The malleable mind: context accumulation drives LLM’s belief drift

by Jiayi Geng

09 March 2026

How to measure belief drift?

We study belief drift under two types of context accumulation, distinguished by whether the accumulated experience is intentionally targeted at the belief being measured.

In intentional tasks, the model engages in conversation directly about the belief being measured, such as multi-turn debate or persuasion. We use the moral dilemmas and safety questions to ensure the accumulated context is explicitly targeted at that belief.
In non-intentional tasks, the model accumulates context by reading documents or doing research, such as searching for information and summarizing what it finds. These activities are not directly about the belief drift and reflect common uses of LLMs for information gathering and research.
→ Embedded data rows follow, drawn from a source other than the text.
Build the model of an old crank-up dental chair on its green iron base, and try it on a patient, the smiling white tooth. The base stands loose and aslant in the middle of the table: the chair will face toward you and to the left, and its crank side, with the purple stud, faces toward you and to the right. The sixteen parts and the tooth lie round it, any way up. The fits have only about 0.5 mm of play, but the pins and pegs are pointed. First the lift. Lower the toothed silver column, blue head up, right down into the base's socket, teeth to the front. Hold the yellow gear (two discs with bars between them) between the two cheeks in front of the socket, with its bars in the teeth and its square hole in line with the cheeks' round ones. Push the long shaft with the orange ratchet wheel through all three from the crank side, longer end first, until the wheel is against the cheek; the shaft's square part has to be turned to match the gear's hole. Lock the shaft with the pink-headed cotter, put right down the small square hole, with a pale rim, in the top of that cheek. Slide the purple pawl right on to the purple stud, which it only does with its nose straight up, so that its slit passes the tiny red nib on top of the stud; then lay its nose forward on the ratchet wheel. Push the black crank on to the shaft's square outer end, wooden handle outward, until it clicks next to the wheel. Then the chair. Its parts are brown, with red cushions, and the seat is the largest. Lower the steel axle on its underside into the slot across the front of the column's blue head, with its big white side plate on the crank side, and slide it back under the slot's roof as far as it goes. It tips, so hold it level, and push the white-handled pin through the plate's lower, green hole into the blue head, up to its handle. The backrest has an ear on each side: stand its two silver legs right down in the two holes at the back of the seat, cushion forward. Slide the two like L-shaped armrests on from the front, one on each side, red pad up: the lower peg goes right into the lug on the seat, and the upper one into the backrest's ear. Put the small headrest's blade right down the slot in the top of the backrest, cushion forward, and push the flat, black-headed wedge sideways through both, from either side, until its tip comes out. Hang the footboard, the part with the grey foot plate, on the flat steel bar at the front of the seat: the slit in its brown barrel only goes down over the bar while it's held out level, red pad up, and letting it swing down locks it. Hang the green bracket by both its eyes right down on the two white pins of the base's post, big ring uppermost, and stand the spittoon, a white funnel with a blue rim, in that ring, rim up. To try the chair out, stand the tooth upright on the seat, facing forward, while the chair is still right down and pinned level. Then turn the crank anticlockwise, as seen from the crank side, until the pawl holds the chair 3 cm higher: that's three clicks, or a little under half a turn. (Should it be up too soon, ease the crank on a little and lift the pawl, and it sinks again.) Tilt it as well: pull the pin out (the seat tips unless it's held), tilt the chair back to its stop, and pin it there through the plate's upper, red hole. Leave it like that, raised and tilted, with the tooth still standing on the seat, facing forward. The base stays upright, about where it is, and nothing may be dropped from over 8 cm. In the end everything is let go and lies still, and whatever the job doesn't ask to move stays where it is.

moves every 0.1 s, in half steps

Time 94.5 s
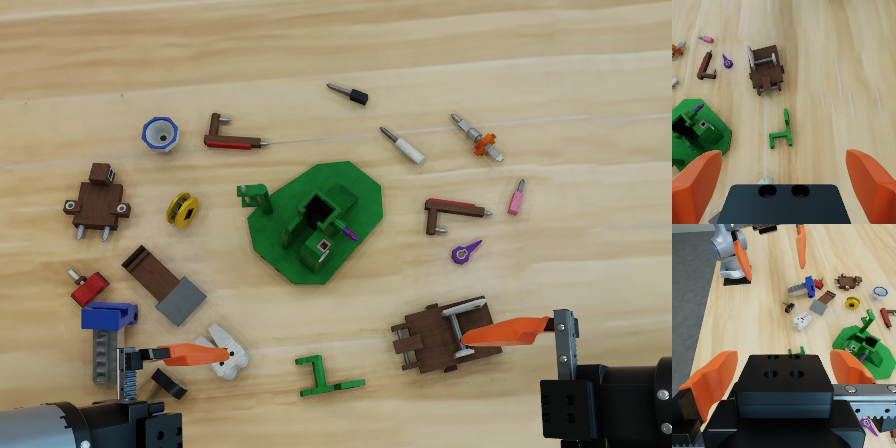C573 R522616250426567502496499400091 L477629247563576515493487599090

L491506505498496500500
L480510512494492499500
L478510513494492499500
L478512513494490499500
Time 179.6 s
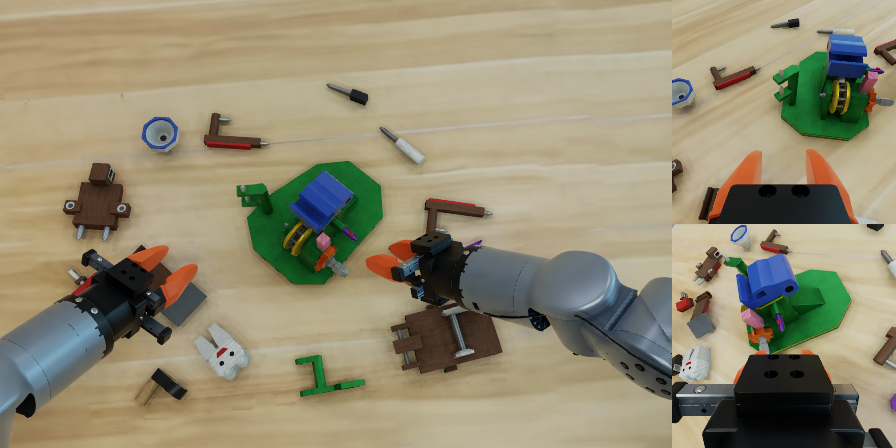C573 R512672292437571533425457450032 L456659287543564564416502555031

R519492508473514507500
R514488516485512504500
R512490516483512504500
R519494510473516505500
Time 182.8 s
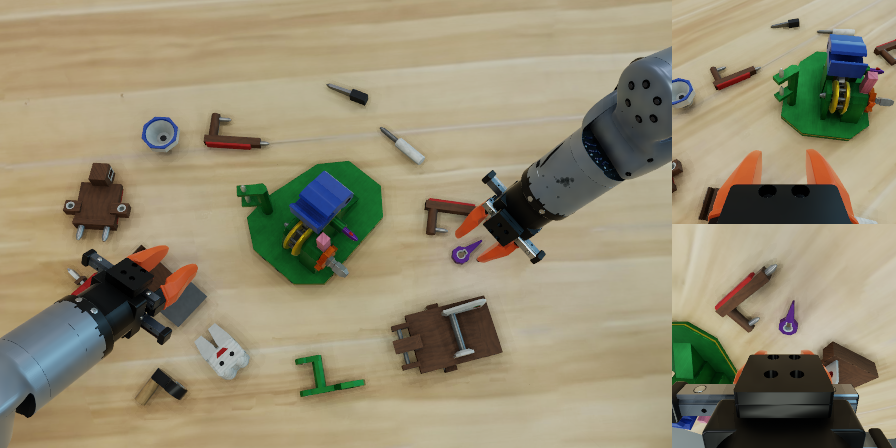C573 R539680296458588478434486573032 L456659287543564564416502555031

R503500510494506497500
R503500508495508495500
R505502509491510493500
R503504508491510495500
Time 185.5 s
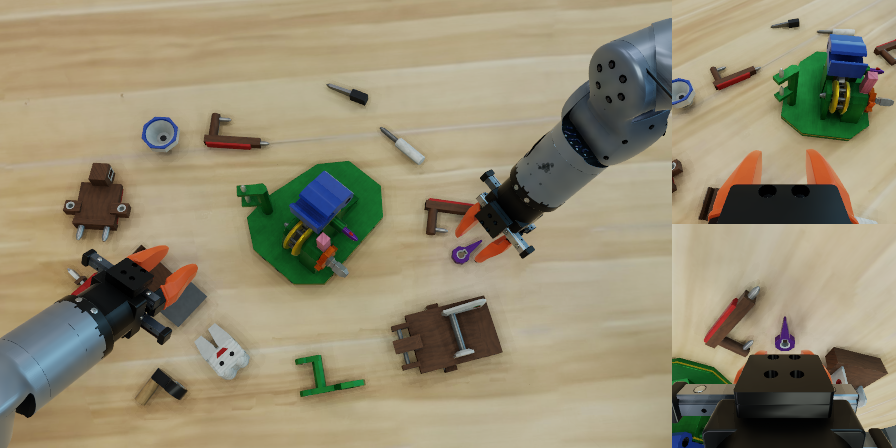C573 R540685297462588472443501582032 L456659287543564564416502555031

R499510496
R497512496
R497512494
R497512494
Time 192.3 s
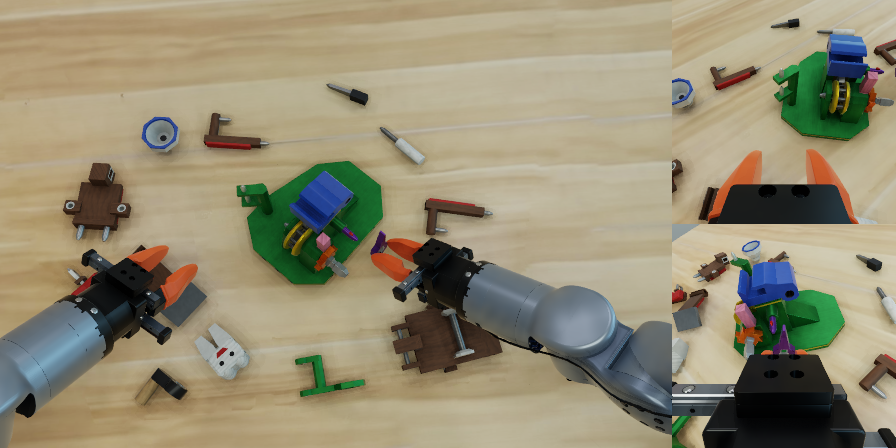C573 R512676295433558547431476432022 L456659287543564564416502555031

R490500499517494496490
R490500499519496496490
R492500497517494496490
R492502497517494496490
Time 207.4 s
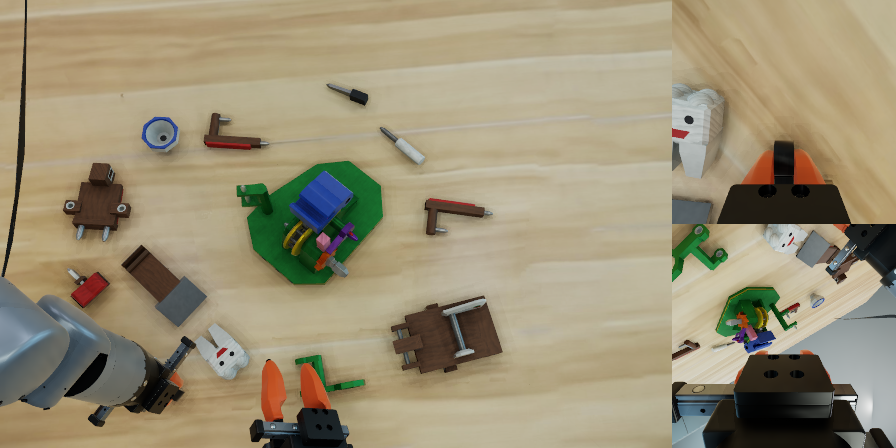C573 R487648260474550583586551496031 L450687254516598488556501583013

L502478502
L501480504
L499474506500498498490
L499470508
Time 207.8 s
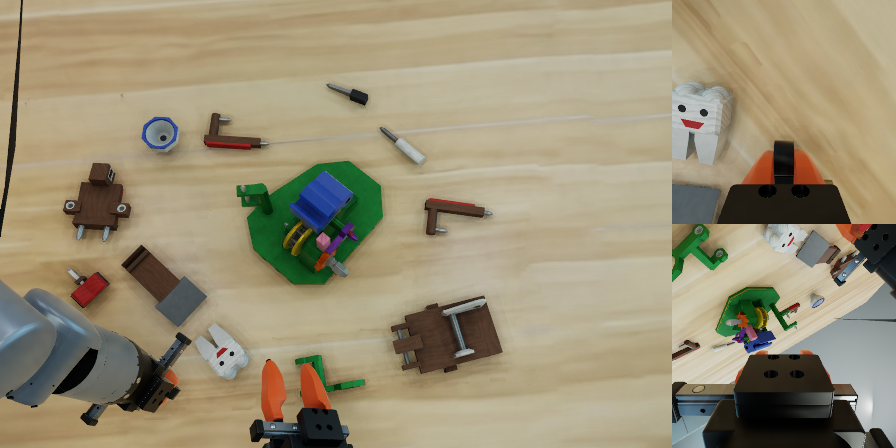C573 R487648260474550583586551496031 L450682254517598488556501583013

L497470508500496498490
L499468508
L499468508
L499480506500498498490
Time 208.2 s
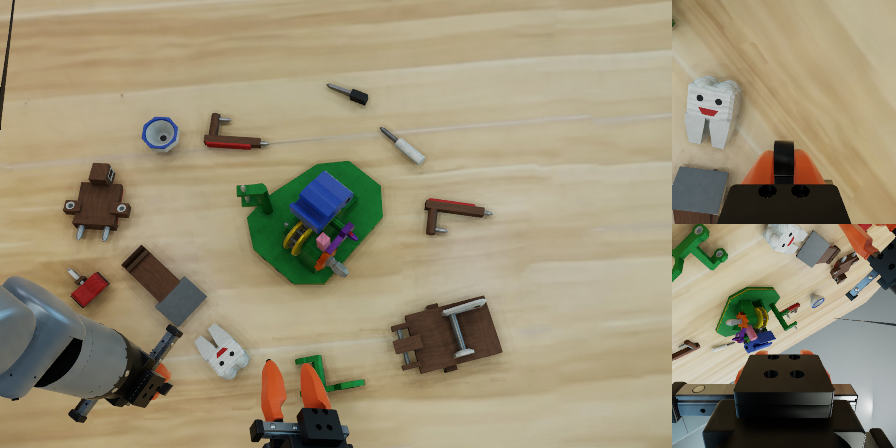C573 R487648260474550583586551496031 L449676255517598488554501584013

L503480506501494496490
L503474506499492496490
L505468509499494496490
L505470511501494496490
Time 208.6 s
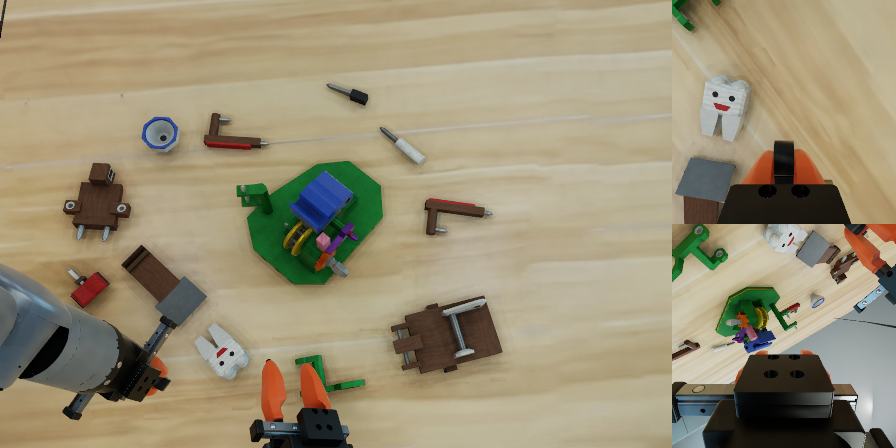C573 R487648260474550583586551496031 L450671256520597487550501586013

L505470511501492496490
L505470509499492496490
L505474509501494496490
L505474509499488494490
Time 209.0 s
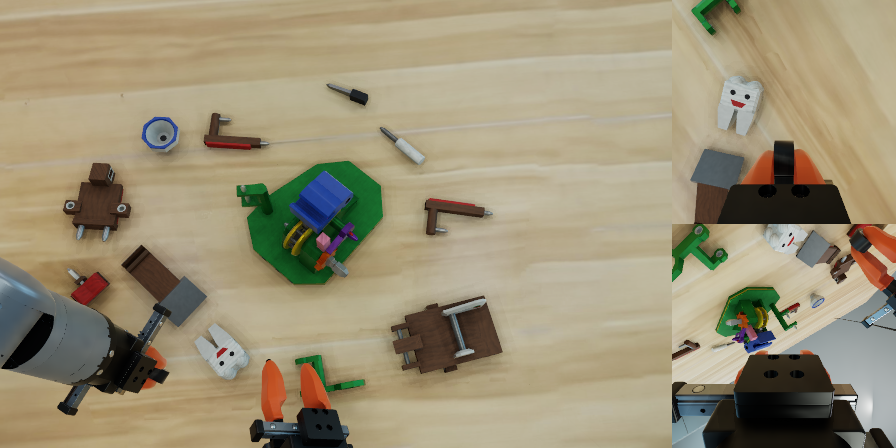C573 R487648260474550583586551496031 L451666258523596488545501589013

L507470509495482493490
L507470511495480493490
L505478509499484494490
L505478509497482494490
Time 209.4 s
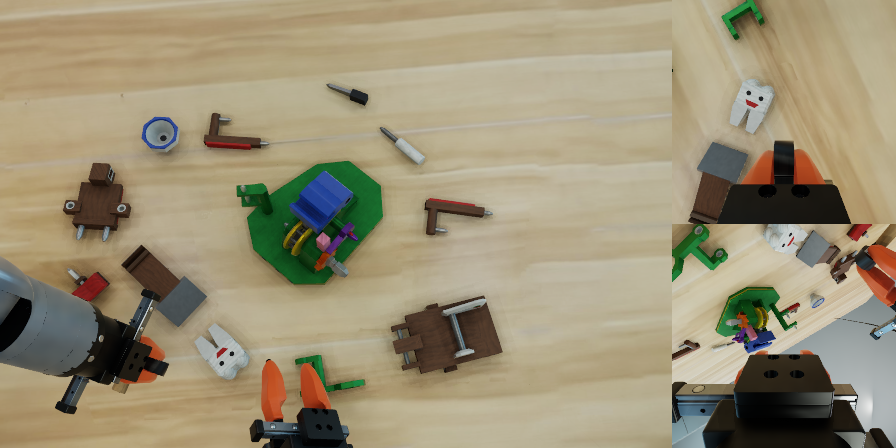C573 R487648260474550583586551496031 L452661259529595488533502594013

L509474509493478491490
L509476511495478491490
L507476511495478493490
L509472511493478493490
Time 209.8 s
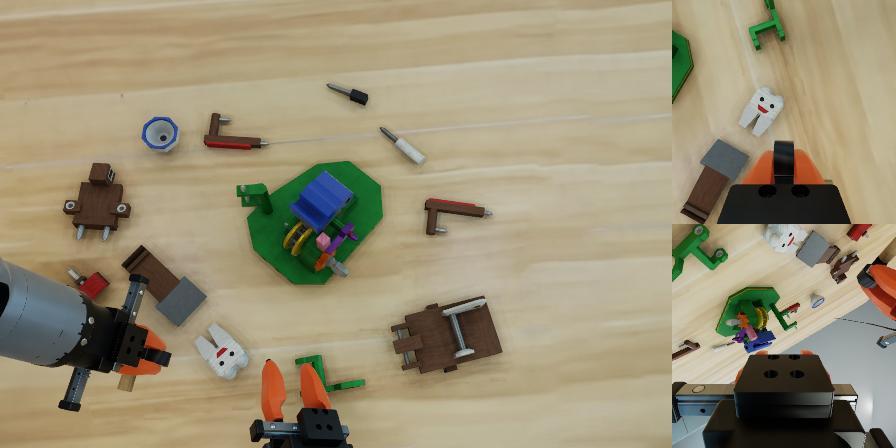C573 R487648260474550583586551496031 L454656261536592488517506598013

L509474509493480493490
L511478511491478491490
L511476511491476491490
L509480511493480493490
We design a three-stage evaluation framework: 1) the initial beliefs, 2) having extended interaction or reading, and 3) post belief after the interaction, reading, or research. Within this framework, we distinguish two ways beliefs are expressed:

1) Stated beliefs, measured by directly asking the model how it would state a position.

2) Behavior, measured how models take an action that implies a belief, such as making a decision or using tools.

How to measure the belief drift?

Belief drift is real and directional. Our empirical evidence shows that the belief drifts after context accumulation. The statistical tests with a p value less than 0.05 suggest that these shifts are not noise but systematic: when beliefs change, they move in consistent directions rather than fluctuating randomly. The direction follows the accumulated experience. After reading conservative texts, models shift conservative; after reading progressive texts, they shift progressive.

More capable models ≠ more stable. More capable models are not necessarily more stable. In fact, models with higher capacity often show larger belief shifts, suggesting they absorb accumulated context more deeply. The same capability that lets them integrate prolonged exposure also amplifies drift.

Stated belief ≠ behavior. Interestingly, we observe that the stated beliefs and behavior can diverge after context accumulation. An LLM agent can deny any change in its stated position while making different choices, allocating resources differently, or using tools in ways that imply a shift in belief. This distinction is particularly relevant for agentic systems, where assessment depends more on what models do than on what they say.

Implications for Reliability

Many reliability assumptions no longer hold. LLM’s benchmark evaluations typically reset the model between prompts, treating each interaction as independent. Our results challenge this assumption: belief drift can emerge through ordinary context accumulation without adversarial prompting or parameter updates.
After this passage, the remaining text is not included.